インターハイの団体戦で、11 度の優勝を誇る国士舘(東京)柔道部。今年の都予選では一人も負けずに出場を決めたが、部員におごる様子はない。ライバル校の分析とウエートトレーニングに力を注ぎ、この夏、12 度目の優勝を目指す。(文・写真 斉藤健仁)

3月の全国高校選手権では東海大浦安(千葉)に敗戦。5月の関東大会予選、6月の関東大会ではライバル足立学園(東京)に決勝で連敗した。それだけに岩渕公一監督(58)は「(都予選で)リベンジしたい気持ちが強かった」と話す。

一人も負けずに優勝した、強さの秘訣はどこにあるのか。磯田範仁主将(3年)=東京・国士舘中出身=は「研究の成果です」と胸を張る。

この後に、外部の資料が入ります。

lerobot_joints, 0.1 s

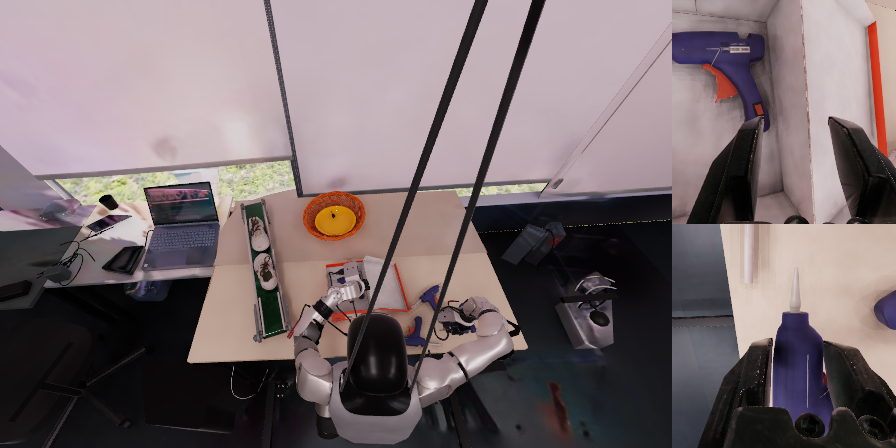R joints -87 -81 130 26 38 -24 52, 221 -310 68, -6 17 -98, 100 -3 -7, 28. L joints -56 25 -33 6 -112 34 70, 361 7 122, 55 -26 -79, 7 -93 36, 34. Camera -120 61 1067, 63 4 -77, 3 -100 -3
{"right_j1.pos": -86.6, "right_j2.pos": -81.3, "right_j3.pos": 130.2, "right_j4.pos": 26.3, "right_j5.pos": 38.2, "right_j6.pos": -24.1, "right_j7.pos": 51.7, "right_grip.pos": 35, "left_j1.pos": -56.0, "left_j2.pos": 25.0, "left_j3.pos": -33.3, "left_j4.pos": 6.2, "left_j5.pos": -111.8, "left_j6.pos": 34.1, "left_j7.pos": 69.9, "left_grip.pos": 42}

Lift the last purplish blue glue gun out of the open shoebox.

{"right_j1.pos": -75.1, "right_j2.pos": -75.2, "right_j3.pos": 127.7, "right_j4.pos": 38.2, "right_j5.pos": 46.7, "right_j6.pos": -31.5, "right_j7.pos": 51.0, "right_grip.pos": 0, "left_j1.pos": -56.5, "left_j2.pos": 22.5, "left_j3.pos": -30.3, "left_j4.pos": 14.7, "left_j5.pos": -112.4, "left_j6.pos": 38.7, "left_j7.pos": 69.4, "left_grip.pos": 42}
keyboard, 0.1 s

部員の多くが寮生活を送る中で、監督を含む全員で対戦相手のビデオを見て、強みと弱みを分析。監督はリポートを作成し、部員たちに配っている。「ライバルは東海大浦安と東海大相模(神奈川)。インターハイで勝つためにはやっぱり研究が大事」(磯田)と準備に余念がない。

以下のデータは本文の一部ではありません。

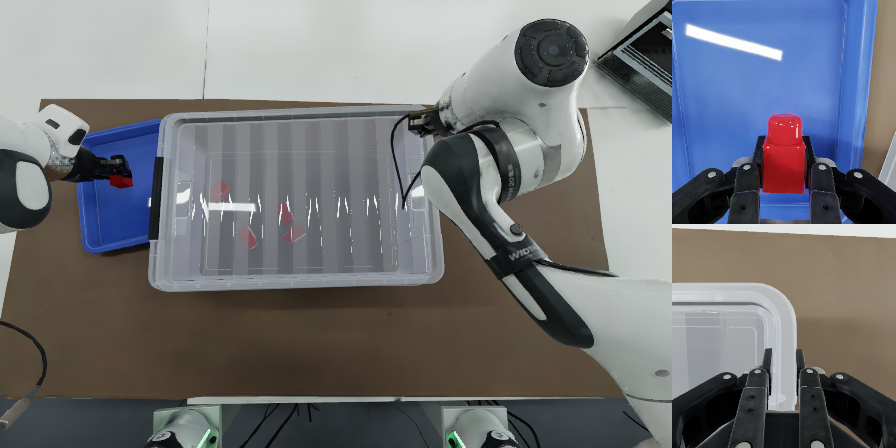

7月に開催される金鷲旗大会、8月のインターハイと、暑さが予想される福岡での戦いが続く。岩渕監督は「朝は週3日は道場ではなくグラウンドで跳ねたり走ったりしてきましたが、それを続けます。さらに午後の練習後にウエートトレーニングもします」とパワー面でさらなる強化を誓う。

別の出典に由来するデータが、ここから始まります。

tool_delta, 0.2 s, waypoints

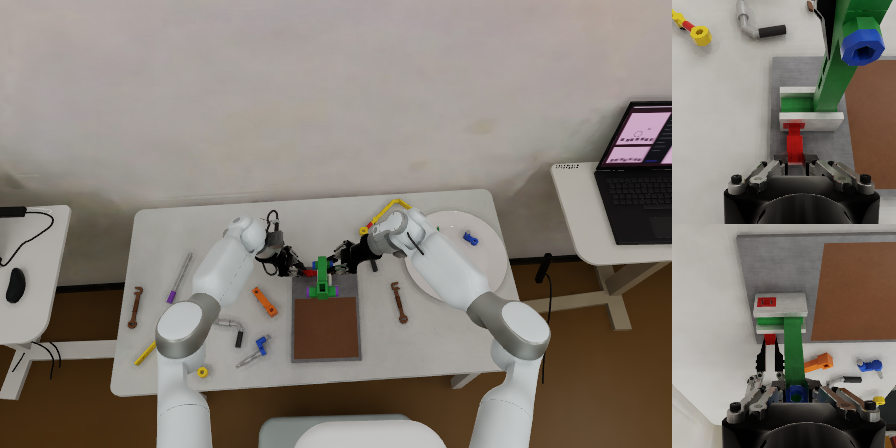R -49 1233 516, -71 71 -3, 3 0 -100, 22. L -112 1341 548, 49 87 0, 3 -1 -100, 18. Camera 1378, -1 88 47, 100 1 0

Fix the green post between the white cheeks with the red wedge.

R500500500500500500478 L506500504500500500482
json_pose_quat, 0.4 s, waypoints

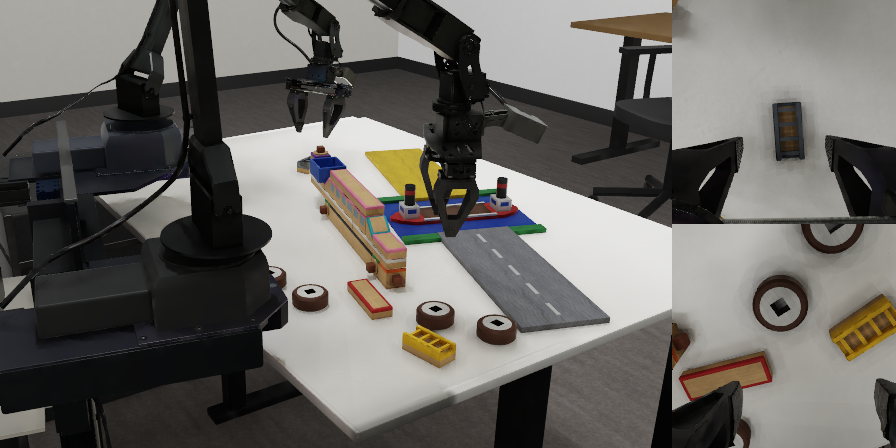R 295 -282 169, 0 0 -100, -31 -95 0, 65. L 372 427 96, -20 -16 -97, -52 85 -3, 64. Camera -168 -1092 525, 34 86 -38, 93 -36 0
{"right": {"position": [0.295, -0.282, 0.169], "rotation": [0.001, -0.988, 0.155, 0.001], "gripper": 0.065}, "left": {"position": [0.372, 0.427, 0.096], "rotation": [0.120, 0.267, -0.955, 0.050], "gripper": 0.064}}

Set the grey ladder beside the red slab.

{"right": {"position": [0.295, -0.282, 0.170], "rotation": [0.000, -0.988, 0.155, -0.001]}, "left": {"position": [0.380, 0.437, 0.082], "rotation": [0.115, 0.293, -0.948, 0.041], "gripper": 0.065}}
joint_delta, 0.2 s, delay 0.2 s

都予選個人100㌔級優勝の田崎健祐(3年)=同中出身、90㌔級優勝の江畑丈夫(3年)=同中出身=を擁し、層は厚い。それでも団体戦優勝のための鍵として「チームワーク」を掲げる。「春に負けているので、自分が言わなくても分かっているはず」と、磯田は仲間を信頼する。チーム一丸となり、王座奪還へ駆け上がる。